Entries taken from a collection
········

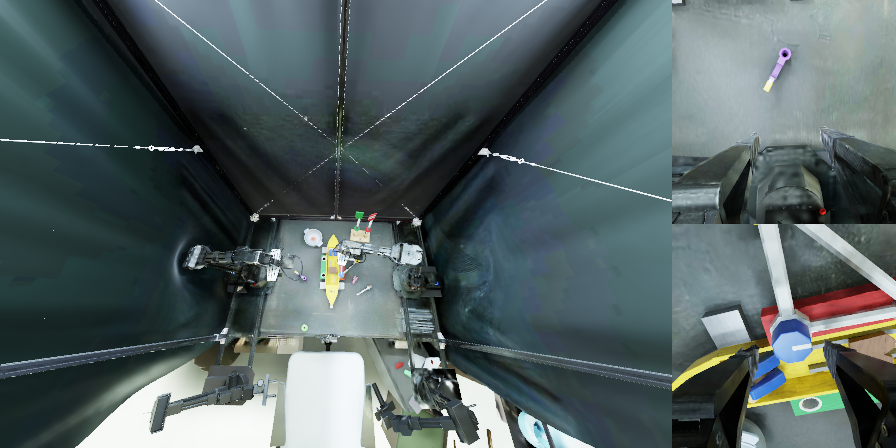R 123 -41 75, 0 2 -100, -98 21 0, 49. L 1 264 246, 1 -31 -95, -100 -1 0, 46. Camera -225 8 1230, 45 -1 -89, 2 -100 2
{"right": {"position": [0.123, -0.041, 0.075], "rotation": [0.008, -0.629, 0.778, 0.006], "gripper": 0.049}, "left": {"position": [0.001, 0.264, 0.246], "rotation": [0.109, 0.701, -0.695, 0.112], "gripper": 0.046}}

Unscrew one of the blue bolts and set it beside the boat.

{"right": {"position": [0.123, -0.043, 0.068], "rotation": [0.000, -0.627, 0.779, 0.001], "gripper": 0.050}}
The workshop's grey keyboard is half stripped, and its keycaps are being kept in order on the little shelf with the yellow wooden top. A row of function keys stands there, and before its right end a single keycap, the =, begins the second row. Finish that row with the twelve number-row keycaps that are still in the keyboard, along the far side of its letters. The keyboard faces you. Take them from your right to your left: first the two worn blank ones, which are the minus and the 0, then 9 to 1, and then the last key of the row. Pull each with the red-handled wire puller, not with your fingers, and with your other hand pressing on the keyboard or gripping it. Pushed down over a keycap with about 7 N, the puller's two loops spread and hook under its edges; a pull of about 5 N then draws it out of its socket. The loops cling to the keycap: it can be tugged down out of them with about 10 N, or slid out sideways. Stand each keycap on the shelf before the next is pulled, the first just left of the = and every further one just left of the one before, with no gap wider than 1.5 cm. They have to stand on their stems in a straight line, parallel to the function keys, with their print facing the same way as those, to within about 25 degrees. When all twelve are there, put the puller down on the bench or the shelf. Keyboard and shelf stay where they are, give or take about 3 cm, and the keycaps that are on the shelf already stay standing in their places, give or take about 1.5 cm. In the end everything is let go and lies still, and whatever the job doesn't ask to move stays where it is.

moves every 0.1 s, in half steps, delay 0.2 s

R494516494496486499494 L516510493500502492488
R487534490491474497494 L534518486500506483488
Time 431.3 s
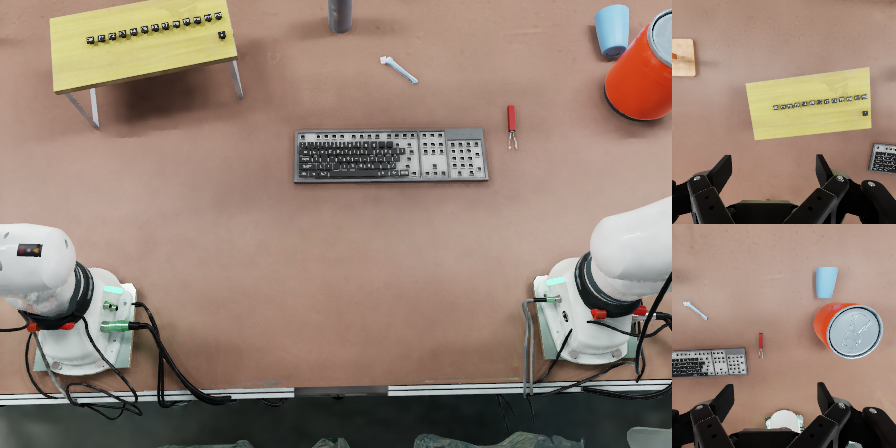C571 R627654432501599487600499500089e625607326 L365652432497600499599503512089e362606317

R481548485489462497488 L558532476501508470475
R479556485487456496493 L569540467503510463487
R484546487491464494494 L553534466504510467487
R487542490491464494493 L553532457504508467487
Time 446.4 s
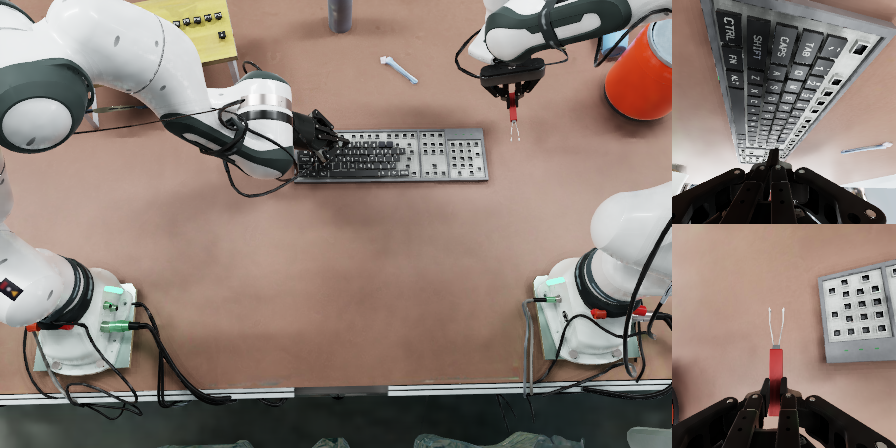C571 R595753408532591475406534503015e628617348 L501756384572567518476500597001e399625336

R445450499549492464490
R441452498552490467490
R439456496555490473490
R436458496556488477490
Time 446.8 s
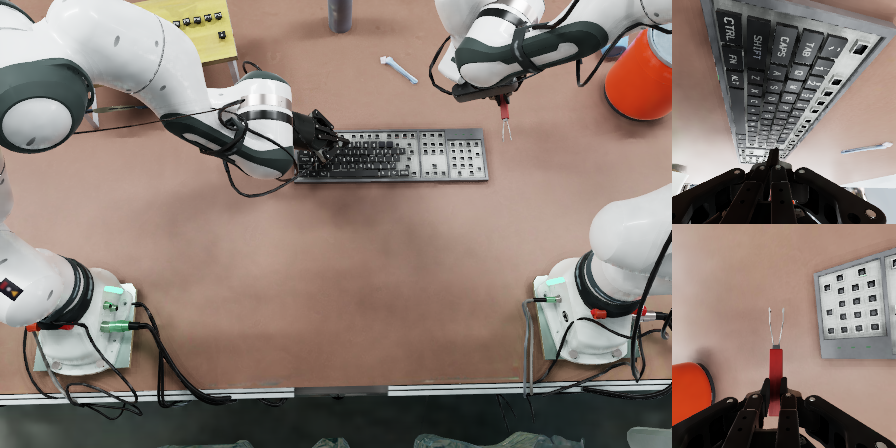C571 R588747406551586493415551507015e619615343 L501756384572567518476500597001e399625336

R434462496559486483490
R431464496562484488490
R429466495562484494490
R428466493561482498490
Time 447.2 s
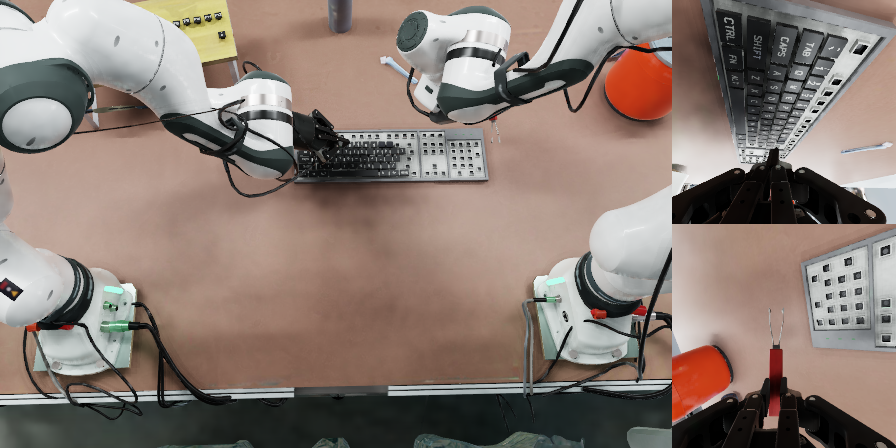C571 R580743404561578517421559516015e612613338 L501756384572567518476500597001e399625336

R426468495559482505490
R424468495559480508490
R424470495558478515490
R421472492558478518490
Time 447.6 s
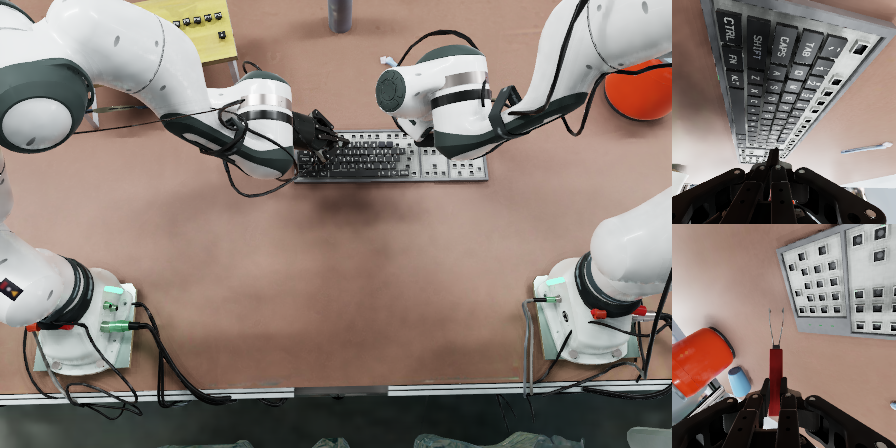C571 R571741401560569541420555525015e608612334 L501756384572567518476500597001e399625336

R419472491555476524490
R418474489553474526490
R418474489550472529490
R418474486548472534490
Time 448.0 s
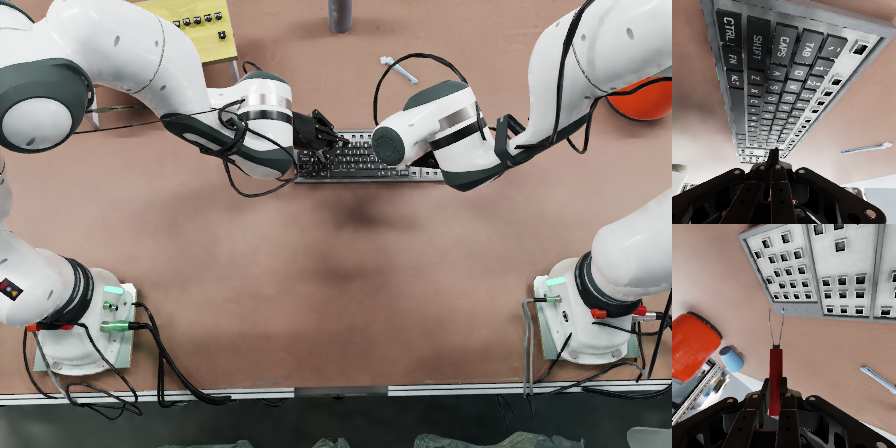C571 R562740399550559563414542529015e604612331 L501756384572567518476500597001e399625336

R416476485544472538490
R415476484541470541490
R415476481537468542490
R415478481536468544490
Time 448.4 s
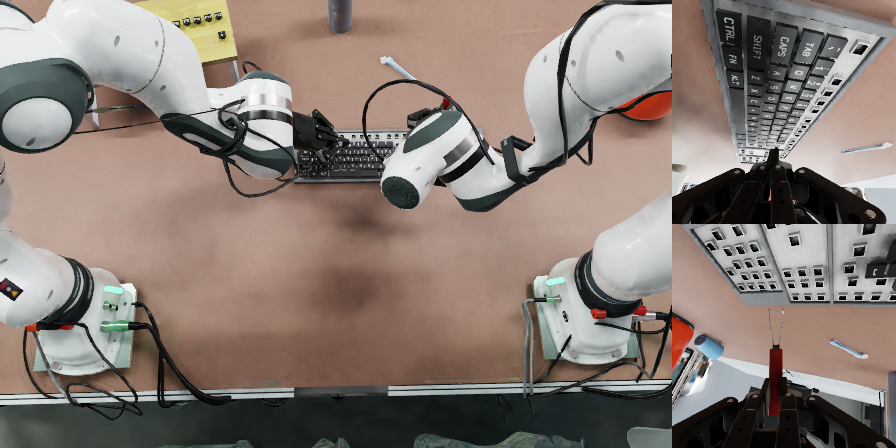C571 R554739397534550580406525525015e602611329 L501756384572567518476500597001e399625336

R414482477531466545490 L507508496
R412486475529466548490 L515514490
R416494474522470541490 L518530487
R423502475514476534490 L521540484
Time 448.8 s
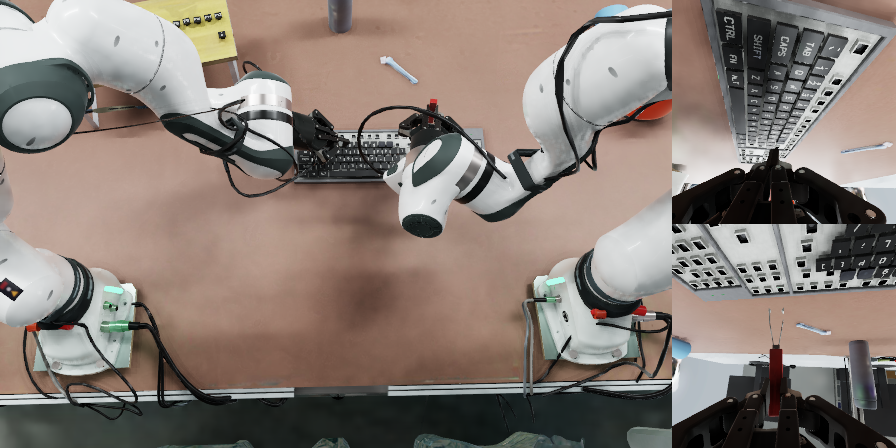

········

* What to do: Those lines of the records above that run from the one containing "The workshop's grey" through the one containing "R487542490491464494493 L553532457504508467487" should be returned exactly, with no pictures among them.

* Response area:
The workshop's grey keyboard is half stripped, and its keycaps are being kept in order on the little shelf with the yellow wooden top. A row of function keys stands there, and before its right end a single keycap, the =, begins the second row. Finish that row with the twelve number-row keycaps that are still in the keyboard, along the far side of its letters. The keyboard faces you. Take them from your right to your left: first the two worn blank ones, which are the minus and the 0, then 9 to 1, and then the last key of the row. Pull each with the red-handled wire puller, not with your fingers, and with your other hand pressing on the keyboard or gripping it. Pushed down over a keycap with about 7 N, the puller's two loops spread and hook under its edges; a pull of about 5 N then draws it out of its socket. The loops cling to the keycap: it can be tugged down out of them with about 10 N, or slid out sideways. Stand each keycap on the shelf before the next is pulled, the first just left of the = and every further one just left of the one before, with no gap wider than 1.5 cm. They have to stand on their stems in a straight line, parallel to the function keys, with their print facing the same way as those, to within about 25 degrees. When all twelve are there, put the puller down on the bench or the shelf. Keyboard and shelf stay where they are, give or take about 3 cm, and the keycaps that are on the shelf already stay standing in their places, give or take about 1.5 cm. In the end everything is let go and lies still, and whatever the job doesn't ask to move stays where it is.

moves every 0.1 s, in half steps, delay 0.2 s

R494516494496486499494 L516510493500502492488
R487534490491474497494 L534518486500506483488
Time 431.3 s
C571 R627654432501599487600499500089e625607326 L365652432497600499599503512089e362606317

R481548485489462497488 L558532476501508470475
R479556485487456496493 L569540467503510463487
R484546487491464494494 L553534466504510467487
R487542490491464494493 L553532457504508467487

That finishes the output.